Busting myths about Coulson’s security vetting

Daniel Korski 9:03am

A recent turn in "Hackgate" has focused on the level of security clearance given to Andy Coulson. The insinuation is that Number 10 knew that Coulson would not be able to pass the so-called Developed Vetting level (DV) and therefore gave him a lower level. I have no idea what happened in No 10, or whether the allegations made against Coulson automatically disqualified him from obtaining DV level. But having been vetted several times, I can’t help but disagree with the way the story has been covered by some organisations.

First, Coulson was, as far as I can gather, vetted to the Security Check (SC) level. That is not ‘the basic level of security vetting,’ as David Cameron and the Guardian have claimed. The basic level is called CTC or Counter Terrorist Check. When I asked somebody what it meant, I was told that you could be trusted not to blow yourself up at work. Kidding aside, there are levels even below this, such as EBS, or Enhanced Baseline Standard. To underline, then, Coulson’s vetting was not ‘basic’.

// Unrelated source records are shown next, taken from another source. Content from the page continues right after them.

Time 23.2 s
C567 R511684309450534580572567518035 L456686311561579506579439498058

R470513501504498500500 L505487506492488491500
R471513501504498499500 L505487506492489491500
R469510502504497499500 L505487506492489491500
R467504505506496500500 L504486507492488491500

Typically, inquiries into personal circumstances, finances and lifestyles “will only be made as part of the DV or Security Check (SC) process”, to quote the Cabinet Office policy. So the idea that only under a DV process will investigators gather “details of psychological problems, alcohol and drug histories and mortgages, personal property, and debts” is false. Coulson’s SC status could therefore have come after a more thorough check. I don't know if it did, but it could have done.

Finally there is what a person with SC clearance is allowed to see. Again, reports would have one believe that the SC level does not really give access to anything special. As The Guardian says, ‘Alastair Campbell and Lance Price, press advisers to Tony Blair, said they struggled to understand how Coulson could operate on issues. . . . with such low level clearance.’ But the answer is simple. Because Coulson would, in fact, be given sufficient access. To paraphrase government policy: SC clearance is for people who “have long-term, frequent and uncontrolled access to SECRET assets and/or occasional, supervised access to TOP SECRET assets.” In other words, someone with an SC clearance would see SECRET and TOP SECRET information, though in the case of the latter only in a supervised situation (i.e. with a colleague in the room).

For a press officer, even the most senior one, that level would be enough to follow issues ranging from the British economy, NATO policy, European security policy, Afghanistan and the terror threat to the UK. It may have been more convenient to have a DV clearance, but not at all impossible to work unimpeded without it.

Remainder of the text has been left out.